Before we quantize the model let's determine its current size , we can use our compute_module_sizes helper function for this:

module_sizes = compute_module_sizes(model)
print(f"The model size is {module_sizes[''] * 1e-9} GB")

Output:

The model size is 3.58674688 GB

As you can see, the original model occupies approximately 3.59 GB of storage , this is a significant amount of memory, especially if we're considering deploying this model on resource-constrained devices.

Quantizing the Model with Quanto

Now comes the core of our optimization process: quantizing the model using Quanto , we'll use the quantize and freeze functions for this purpose:

from quanto import quantize, freeze

quantize(model, weights=torch.int8, activations=None)
freeze(model)

Explanation:

  • quantize(model, weights=torch.int8, activations=None): This line initiates the quantization process. We're specifying torch.int8 for the weights argument, meaning we want to quantize the model's weights to 8-bit integers , we're setting activations to None for now, which means we're only quantizing the weights and not the activations.

  • freeze(model): This line freezes the quantized model, preparing it for inference ,freezing essentially converts the dynamically quantized weights into statically quantized weights, leading to potential performance improvements.

  • Weights Quantization: We're focusing on weights quantization in this example as it typically provides the most significant size reduction with minimal impact on accuracy.

  • Activation Quantization: While we're not quantizing activations in this initial step, it's possible to experiment with activation quantization as well, potentially achieving even further size reduction ( Activation quantization might require more careful calibration to maintain accuracy.)

Analyzing the Quantized Model Size

Now that we've quantized the model,let's see how much its size has been reduced, we can use the same compute_module_sizes helper function as before:

module_sizes = compute_module_sizes(model)
print(f"The model size is {module_sizes[''] * 1e-9} GB")

Output:

The model size is 2.651227464 GB

Impressive Size Reduction!

The quantized model now occupies approximately 2.65 GB of storage ,this represents a significant reduction compared to the original size of 3.59 GB ,we've achieved a size reduction of roughly 26% simply by quantizing the weights to 8-bit integers .

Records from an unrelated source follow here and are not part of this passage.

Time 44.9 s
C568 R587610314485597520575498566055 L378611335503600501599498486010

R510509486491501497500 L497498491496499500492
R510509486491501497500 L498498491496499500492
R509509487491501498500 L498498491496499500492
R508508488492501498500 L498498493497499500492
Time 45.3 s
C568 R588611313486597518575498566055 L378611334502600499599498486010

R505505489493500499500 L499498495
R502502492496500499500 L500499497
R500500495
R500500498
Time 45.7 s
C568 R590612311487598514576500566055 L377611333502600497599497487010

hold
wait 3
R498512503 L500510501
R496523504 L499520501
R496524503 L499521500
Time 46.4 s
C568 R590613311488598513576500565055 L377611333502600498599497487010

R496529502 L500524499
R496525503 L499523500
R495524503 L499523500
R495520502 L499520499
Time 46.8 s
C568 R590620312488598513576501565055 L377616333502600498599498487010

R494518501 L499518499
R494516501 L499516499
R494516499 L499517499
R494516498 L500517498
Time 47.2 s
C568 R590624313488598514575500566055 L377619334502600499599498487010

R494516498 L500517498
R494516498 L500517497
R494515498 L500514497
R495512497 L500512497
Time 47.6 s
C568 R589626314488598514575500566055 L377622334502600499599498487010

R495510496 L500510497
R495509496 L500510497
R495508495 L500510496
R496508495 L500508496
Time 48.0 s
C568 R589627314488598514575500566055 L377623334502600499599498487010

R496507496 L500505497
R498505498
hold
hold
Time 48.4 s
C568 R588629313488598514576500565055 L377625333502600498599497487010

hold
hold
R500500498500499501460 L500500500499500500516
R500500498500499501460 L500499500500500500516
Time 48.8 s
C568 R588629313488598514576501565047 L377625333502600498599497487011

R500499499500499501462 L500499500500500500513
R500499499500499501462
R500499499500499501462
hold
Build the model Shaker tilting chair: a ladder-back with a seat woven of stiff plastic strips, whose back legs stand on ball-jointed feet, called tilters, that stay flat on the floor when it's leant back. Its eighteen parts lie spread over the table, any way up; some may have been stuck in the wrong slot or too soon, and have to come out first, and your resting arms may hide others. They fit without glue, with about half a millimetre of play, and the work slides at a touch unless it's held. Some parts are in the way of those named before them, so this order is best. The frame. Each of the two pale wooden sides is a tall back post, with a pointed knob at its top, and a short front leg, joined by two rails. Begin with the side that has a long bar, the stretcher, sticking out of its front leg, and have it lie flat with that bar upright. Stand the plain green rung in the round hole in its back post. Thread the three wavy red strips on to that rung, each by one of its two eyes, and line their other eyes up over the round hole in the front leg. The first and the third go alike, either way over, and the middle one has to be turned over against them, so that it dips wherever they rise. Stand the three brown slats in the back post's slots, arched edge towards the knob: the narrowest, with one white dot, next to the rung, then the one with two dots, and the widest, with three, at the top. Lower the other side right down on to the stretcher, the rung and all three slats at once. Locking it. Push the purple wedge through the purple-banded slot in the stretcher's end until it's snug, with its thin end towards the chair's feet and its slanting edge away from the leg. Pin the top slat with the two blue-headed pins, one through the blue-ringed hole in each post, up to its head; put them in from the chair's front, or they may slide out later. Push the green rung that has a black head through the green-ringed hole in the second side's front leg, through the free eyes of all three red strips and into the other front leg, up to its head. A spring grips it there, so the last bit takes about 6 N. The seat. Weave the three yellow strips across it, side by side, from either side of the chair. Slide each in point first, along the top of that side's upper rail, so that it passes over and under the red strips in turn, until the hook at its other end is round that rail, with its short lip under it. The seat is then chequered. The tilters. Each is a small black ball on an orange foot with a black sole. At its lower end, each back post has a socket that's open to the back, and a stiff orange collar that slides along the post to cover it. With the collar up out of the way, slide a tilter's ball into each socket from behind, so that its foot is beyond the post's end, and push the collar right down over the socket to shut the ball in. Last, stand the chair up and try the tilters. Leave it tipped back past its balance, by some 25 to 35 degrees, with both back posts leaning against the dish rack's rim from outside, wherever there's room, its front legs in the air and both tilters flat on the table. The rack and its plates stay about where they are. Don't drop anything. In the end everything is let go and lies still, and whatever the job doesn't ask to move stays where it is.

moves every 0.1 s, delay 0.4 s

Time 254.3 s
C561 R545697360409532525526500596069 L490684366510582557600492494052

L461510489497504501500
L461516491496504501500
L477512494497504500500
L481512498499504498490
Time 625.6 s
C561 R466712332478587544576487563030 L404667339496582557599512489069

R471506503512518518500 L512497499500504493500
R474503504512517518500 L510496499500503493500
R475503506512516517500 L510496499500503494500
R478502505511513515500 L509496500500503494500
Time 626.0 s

Testing the Quantized Model

Let's test our quantized model with the same prompt we used earlier to see if the generated text is still coherent and meaningful:

text = "Once upon a time, there was a"
inputs = tokenizer(text, return_tensors="pt")
outputs = model.generate(**inputs, max_new_tokens=10)
print(tokenizer.decode(outputs[0], skip_special_tokens=True))

Output:

Once upon a time, there was a man who was very rich. He had a lot

Maintaining Coherence

The quantized model has generated a slightly different continuation of the story, but it remains coherent and grammatically correct , this suggests that the quantization process hasn't significantly impacted the model's ability to generate meaningful text.